Malema's outbursts against women prove her point. When he calls ID leader Patricia de Lille "not a real woman" or the DA's Helen Zille a "little girl", he understands full well the power relations in our country; that as a man, however intellectually bereft, he can get away with it.

His behaviour makes a mockery of the leader for whom he sings, dances and insults.

In this context, of having a chief supporter who is a woman-hater, how can I take my president seriously when he speaks out against rape?

How much credence must I lend to his statement that the men who raped the female paramedic last week in Roodepoort's Durban Deep - after she and her colleagues went to treat a two-year-old burn victim - are animals?

How must I deal with President Jacob Zuma's statement: "The government is distressed. These people are animals.
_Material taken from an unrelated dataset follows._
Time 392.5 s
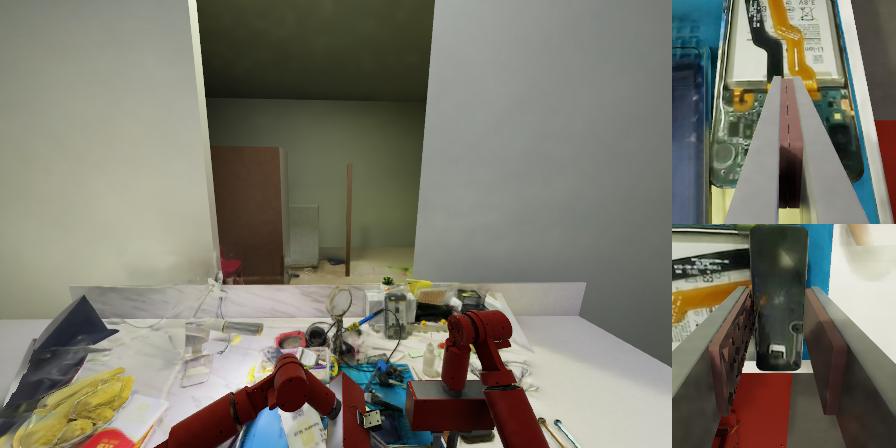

All you need is a bit of fur and these people are animals"?

How can I be sure my president is listening to the distress that I and my fellow countrywomen suffer when we think of our personal safety and the reality that we might end up victims of rape?

My hope in Botha's courage will be replaced with fear and trepidation tonight when I approach my driveway, peering across the steering wheel into the dark recesses between houses to ensure no one is waiting who wants to do harm.

I have learnt to keep the car's engine running until the automated gate has shut and I'm sure no one has followed me in.

Who else will stand up for us in our moments of fear?

Botha's courage might have influenced a court to pronounce Malema culpable of hate speech against women - but Malema's pronouncements are able to convert young men into haters of women.

And it is in that realisation that my hope dies a rapid death.